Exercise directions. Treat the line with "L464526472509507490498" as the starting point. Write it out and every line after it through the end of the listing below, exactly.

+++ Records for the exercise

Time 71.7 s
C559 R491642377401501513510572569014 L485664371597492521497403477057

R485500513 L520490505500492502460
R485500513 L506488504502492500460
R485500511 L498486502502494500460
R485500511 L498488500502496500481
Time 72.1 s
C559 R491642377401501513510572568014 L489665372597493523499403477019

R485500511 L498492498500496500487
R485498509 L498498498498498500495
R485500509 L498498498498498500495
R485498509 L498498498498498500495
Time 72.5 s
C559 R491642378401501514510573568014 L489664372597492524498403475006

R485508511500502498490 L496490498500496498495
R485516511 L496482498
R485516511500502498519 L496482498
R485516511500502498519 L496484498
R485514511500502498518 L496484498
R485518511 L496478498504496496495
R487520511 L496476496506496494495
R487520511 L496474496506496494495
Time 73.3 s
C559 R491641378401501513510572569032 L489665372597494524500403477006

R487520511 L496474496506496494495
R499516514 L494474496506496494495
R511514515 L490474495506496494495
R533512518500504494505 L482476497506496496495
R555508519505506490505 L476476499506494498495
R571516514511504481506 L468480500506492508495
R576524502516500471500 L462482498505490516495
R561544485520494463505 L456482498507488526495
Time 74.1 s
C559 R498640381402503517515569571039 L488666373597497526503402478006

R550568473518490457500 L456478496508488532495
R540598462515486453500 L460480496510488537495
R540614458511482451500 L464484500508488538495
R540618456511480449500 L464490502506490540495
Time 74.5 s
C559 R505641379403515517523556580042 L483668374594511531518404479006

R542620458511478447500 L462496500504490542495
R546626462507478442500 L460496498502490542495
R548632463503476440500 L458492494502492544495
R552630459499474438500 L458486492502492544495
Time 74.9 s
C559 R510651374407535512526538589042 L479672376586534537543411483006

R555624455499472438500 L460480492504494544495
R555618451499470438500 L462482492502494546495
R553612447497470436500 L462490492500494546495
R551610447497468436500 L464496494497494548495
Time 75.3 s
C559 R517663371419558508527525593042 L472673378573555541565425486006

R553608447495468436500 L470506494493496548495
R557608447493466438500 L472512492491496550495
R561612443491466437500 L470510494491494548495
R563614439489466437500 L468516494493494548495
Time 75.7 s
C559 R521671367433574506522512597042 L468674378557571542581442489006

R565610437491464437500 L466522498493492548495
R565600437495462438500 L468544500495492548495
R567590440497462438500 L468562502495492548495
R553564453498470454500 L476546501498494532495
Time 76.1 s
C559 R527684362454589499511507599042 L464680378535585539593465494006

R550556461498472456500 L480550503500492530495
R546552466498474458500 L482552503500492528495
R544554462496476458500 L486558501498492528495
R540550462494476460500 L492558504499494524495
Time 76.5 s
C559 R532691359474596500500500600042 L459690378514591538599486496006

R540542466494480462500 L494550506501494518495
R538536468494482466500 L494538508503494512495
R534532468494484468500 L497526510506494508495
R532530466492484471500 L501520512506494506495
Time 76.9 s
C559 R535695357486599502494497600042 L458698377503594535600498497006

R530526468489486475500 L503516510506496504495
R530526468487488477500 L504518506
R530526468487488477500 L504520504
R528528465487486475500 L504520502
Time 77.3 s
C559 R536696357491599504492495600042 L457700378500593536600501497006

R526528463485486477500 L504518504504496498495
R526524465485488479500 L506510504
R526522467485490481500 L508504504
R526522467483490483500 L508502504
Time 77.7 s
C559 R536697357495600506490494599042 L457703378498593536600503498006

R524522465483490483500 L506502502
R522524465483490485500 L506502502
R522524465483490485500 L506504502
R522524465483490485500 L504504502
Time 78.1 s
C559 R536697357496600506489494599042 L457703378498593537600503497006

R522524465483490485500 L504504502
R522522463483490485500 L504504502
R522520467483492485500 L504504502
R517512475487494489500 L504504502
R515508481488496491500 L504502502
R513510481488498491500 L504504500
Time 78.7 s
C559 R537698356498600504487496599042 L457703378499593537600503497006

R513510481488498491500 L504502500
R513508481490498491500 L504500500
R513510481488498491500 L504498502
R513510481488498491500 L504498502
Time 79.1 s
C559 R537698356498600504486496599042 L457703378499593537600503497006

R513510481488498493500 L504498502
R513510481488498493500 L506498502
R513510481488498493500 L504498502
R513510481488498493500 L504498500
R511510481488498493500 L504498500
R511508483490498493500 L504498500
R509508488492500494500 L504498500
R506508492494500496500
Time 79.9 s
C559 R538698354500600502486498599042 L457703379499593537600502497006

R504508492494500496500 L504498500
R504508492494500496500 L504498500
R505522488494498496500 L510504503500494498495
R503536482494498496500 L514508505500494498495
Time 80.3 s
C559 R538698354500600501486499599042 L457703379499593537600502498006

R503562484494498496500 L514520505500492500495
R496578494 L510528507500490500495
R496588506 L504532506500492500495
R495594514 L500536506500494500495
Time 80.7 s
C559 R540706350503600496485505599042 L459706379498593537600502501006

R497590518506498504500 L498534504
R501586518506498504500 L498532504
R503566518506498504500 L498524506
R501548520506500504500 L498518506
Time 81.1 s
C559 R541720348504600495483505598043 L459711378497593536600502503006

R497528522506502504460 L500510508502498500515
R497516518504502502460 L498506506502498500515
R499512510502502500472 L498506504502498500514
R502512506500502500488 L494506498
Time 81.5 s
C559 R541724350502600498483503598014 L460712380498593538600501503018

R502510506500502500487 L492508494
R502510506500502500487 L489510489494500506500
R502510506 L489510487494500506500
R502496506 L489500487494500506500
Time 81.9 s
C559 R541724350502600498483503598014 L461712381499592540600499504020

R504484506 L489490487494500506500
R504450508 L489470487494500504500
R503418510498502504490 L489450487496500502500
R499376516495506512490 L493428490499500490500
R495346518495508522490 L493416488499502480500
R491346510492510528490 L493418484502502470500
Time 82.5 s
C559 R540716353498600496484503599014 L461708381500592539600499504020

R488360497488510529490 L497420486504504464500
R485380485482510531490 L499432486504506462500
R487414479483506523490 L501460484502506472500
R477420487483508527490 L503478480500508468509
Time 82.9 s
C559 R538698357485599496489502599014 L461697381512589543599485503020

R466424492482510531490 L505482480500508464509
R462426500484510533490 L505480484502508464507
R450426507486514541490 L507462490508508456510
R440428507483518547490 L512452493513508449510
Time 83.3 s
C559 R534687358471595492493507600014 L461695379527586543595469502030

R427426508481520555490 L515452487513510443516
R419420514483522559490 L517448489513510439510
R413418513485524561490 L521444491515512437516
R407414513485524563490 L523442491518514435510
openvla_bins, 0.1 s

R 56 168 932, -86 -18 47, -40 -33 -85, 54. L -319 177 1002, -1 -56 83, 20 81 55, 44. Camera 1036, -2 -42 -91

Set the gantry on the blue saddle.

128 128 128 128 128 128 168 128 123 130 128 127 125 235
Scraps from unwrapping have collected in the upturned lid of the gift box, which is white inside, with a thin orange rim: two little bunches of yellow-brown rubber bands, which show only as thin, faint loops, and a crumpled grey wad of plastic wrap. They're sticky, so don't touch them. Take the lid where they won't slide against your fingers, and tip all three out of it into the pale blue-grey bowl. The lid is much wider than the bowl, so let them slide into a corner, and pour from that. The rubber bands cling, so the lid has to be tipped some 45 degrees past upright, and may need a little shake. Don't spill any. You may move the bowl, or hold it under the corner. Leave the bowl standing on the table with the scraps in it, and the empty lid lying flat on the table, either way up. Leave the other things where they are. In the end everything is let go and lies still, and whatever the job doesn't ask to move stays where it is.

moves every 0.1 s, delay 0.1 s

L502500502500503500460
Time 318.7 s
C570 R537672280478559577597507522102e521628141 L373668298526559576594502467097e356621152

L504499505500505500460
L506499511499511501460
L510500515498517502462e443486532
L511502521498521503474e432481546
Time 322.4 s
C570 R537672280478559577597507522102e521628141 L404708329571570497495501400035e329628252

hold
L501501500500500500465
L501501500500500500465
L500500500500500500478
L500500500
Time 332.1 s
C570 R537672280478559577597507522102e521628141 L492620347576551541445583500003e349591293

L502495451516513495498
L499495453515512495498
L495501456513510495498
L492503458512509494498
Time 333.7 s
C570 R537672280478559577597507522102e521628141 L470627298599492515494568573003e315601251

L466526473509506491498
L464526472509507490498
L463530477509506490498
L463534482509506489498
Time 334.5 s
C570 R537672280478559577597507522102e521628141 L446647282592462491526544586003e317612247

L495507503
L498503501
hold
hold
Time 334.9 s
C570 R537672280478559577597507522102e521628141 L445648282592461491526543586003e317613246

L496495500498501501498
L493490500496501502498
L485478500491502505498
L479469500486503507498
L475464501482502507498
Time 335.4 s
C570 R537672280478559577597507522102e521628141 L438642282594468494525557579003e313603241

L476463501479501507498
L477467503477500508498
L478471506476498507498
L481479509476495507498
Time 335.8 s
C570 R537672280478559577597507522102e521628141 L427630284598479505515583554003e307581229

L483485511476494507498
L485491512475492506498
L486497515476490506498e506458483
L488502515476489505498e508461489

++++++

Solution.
L464526472509507490498
L463530477509506490498
L463534482509506489498
Time 334.5 s
C570 R537672280478559577597507522102e521628141 L446647282592462491526544586003e317612247

L495507503
L498503501
hold
hold
Time 334.9 s
C570 R537672280478559577597507522102e521628141 L445648282592461491526543586003e317613246

L496495500498501501498
L493490500496501502498
L485478500491502505498
L479469500486503507498
L475464501482502507498
Time 335.4 s
C570 R537672280478559577597507522102e521628141 L438642282594468494525557579003e313603241

L476463501479501507498
L477467503477500508498
L478471506476498507498
L481479509476495507498
Time 335.8 s
C570 R537672280478559577597507522102e521628141 L427630284598479505515583554003e307581229

L483485511476494507498
L485491512475492506498
L486497515476490506498e506458483
L488502515476489505498e508461489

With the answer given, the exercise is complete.